The sealocked island of Montserrat, a British Overseas Territory in the Caribbean

From sea +‎ locked, probably modelled after landlocked.

Pronunciation

Adjective

sealocked (not comparable)

  1. (geography) Of a geographical region: accessible only through a body of seawater, and having no access by land.
    • 1857 October, R. A. V., “Art History”, in Fraser’s Magazine for Town and Country, volume LVI, number CCCXXXIV, London: John W Parker and Son, West Strand, →OCLC, page 500, column 1:
      Evelyn was astonished at the immense number of pictures he saw in the Dutch fairs.
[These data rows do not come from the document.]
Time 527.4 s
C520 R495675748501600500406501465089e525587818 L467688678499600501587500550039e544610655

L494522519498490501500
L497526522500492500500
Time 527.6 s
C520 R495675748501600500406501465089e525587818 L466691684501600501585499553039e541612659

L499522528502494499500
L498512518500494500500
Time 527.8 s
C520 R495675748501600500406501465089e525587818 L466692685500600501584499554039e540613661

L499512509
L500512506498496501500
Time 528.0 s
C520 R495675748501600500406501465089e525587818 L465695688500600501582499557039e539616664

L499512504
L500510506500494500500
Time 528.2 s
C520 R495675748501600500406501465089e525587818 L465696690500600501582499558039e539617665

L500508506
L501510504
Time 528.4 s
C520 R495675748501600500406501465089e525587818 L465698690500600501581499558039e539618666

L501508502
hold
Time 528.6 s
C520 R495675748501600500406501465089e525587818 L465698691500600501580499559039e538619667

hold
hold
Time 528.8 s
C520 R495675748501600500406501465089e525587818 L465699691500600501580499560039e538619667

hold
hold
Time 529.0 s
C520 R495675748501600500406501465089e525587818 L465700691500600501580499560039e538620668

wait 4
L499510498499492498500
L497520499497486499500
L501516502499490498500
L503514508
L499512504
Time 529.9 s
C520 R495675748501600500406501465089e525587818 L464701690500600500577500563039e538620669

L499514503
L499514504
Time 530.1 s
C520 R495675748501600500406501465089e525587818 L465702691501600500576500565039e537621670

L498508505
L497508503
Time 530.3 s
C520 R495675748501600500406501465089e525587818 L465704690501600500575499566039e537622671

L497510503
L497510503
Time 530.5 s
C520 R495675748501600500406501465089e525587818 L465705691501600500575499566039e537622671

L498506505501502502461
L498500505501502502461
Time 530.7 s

He attributes the briskness of the trade in paintings to the necessary limitations of the country. The farmer or the citizen of sea-locked Holland, unable to lay out his gains on tracts of land, found a medium for speculation or investment in these works of art.
    • 1880, L. T. Meade [pseudonym; Elizabeth Thomasina Meade Smith], “By the Sea”, in Andrew Harvey’s Wife, London: Wm Isbister, Limited, 56, Ludgate Hill, →OCLC, page 220:
      She was surprised to see what rapid advance the waves had made, but there was still a narrow belt of dry sand; she stepped along it, expecting to find broad open coast beyond; she found herself, however, only in another cove, smaller than the one she had first entered, and this cove was already completely sea-locked.
    • 1906, Northwestern Dental Journal, volume 4, Chicago, Ill.: Alumni Association, Northwestern University Dental School, →OCLC, page 81:
      And is it not at all to be wondered at that when this gold leaves the government vaults, it seldom returns, for there are 40,000,000 Johnny Bulls that must have their teeth filled and they have no mines on their little sealocked island from which to extract the necessary filling.
    • 2003, Máire Cruise O'Brien, “A Celebration of the Irish Language”, in The Same Age as the State: The Autobiography of Máire Cruise O’Brien, Dublin: O'Brien Press, →ISBN, part I (Alternative Lifestyle):
      In the great sealocked cave that broke the flank of Dunmore Head lived the Cyclops, and in my uncle's version of the tale, when Ulysses escaped from his terrible captivity he brought Séamus and Máire and Biddín (our housekeeper's daughter) with him, clinging to the undersides of the sheep; we did not as yet have Barbara.